1. An unfolding mechanism of an unmanned aerial vehicle take-off and landing platform, which is characterized by comprising: the device comprises a driving part, a first-stage push rod and a second-stage push rod;

the driving part is rotationally connected with one end of the primary push rod, so that the driving part drives the primary push rod to reciprocate;

the first-stage push rod is provided with a rotating part, the rotating part is arranged on a rod body close to the other end of the first-stage push rod, and the rotating part is adapted to be in rotating connection with a first hinging seat on the unmanned aerial vehicle take-off and landing platform;

one end of the secondary push rod is rotationally connected with the other end of the primary push rod, and the other end of the secondary push rod is adapted to be rotationally connected with a second hinging seat on the unmanned aerial vehicle take-off and landing platform;

wherein the primary push rod and the secondary push rod are configured to be driven by the driving component to operate in a stowed position and a deployed position of the deployment mechanism so that the unmanned aerial vehicle landing platform reaches a preset state.
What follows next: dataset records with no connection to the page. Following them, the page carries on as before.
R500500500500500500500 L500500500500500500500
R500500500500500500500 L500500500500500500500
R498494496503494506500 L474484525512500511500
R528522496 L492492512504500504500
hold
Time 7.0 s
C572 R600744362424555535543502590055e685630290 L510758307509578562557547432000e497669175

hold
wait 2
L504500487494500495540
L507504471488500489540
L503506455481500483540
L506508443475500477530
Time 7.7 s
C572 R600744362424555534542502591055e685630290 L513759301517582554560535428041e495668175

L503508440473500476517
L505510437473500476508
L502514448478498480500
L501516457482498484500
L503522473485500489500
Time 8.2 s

2. The deployment mechanism of claim 1, wherein the shaft of the primary pushrod comprises a main body section rotatably coupled to the drive member and a bending section rotatably coupled to the secondary pushrod, the bending section being angularly configured with the main body section such that in the deployed position the bending section is coupled to the secondary pushrod at a lower position than the rotational section is coupled to the first hinge mount.

3. The deployment mechanism of claim 1 or 2, further comprising a base within which one end of the primary pushrod is rotatably and reciprocally disposed.
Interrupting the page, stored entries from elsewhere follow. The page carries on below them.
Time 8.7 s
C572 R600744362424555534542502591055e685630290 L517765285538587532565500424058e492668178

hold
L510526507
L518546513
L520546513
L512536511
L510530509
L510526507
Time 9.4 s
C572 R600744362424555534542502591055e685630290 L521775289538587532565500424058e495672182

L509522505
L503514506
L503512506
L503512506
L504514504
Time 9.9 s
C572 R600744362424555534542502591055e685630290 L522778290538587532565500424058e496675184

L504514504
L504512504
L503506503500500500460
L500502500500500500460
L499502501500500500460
4. The deployment mechanism of claim 3 wherein the base has a chute with a sliding portion disposed therein, the sliding portion having a pin attached thereto, the primary pushrod being rotatably coupled to the drive member via the pin.

5. The deployment mechanism of claim 1 wherein the drive member has two outputs, one output connected to the primary pushrod and the other output connected to the other primary pushrod.

6. The unmanned aerial vehicle take-off and landing platform is characterized by comprising a top plate, side plates and a bottom plate, wherein the top plate is arranged adjacent to the side plates, and the side plates are arranged adjacent to the bottom plate; the landing platform further comprising a deployment mechanism as claimed in any one of claims 1 to 5.

7. The unmanned aerial vehicle landing platform of claim 6, wherein the roof and the side panels are vertically disposed in the stowed position.

8. The unmanned aerial vehicle landing platform of claim 6, wherein the first hinge mount and the second hinge mount are disposed on the same side of the side plate and the top plate.

9. The unmanned aerial vehicle landing platform of claim 6, wherein the first hinge mount is disposed on a side of the side panel adjacent the bottom panel and the second hinge mount is disposed on a side of the top panel adjacent the side panel.

10. The unmanned aerial vehicle landing platform of claim 6, wherein the drive member is connected below the floor.

11. A fire fighting vehicle comprising a fire fighting vehicle configured with at least one deployment mechanism according to any one of claims 1-5 or an unmanned aerial vehicle landing platform according to any one of claims 6-10.